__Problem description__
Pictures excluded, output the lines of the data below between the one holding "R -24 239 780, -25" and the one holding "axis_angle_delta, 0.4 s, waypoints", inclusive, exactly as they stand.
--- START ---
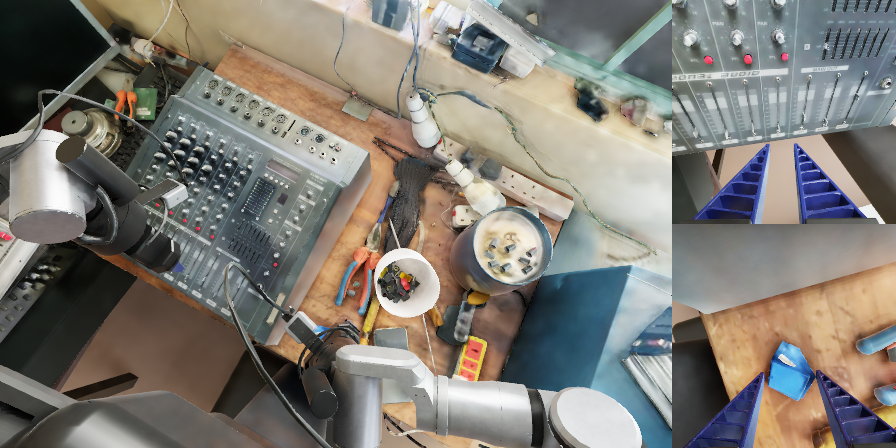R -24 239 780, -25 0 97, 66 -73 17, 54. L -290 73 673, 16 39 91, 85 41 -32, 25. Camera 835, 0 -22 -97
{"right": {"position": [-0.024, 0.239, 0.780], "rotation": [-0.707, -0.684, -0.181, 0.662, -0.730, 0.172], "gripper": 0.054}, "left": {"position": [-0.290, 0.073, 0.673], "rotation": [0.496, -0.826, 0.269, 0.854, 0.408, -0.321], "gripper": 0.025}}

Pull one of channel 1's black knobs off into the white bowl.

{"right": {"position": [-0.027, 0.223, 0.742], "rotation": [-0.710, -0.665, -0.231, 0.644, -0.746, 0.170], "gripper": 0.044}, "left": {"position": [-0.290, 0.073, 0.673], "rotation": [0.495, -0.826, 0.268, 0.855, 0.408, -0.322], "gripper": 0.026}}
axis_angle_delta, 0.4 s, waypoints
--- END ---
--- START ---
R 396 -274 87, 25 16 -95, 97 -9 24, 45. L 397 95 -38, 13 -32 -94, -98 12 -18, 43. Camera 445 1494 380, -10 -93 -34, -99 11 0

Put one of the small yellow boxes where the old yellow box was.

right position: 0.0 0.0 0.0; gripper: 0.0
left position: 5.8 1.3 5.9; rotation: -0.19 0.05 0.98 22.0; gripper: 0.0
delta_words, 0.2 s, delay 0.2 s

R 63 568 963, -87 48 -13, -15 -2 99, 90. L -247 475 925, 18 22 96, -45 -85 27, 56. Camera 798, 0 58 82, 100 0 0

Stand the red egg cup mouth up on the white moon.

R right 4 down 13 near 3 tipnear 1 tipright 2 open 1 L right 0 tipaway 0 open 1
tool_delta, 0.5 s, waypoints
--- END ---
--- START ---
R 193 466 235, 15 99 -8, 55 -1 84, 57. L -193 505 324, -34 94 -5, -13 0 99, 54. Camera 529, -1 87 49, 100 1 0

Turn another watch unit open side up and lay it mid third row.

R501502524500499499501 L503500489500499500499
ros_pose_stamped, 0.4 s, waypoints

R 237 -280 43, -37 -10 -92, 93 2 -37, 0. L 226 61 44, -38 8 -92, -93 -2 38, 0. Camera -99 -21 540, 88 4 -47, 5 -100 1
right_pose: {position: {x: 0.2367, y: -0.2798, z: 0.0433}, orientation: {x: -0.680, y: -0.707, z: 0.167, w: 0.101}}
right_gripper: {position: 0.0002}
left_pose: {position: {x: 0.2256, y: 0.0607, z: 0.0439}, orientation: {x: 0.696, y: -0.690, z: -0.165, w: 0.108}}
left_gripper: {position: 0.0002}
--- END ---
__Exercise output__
R -24 239 780, -25 0 97, 66 -73 17, 54. L -290 73 673, 16 39 91, 85 41 -32, 25. Camera 835, 0 -22 -97
{"right": {"position": [-0.024, 0.239, 0.780], "rotation": [-0.707, -0.684, -0.181, 0.662, -0.730, 0.172], "gripper": 0.054}, "left": {"position": [-0.290, 0.073, 0.673], "rotation": [0.496, -0.826, 0.269, 0.854, 0.408, -0.321], "gripper": 0.025}}

Pull one of channel 1's black knobs off into the white bowl.

{"right": {"position": [-0.027, 0.223, 0.742], "rotation": [-0.710, -0.665, -0.231, 0.644, -0.746, 0.170], "gripper": 0.044}, "left": {"position": [-0.290, 0.073, 0.673], "rotation": [0.495, -0.826, 0.268, 0.855, 0.408, -0.322], "gripper": 0.026}}
axis_angle_delta, 0.4 s, waypoints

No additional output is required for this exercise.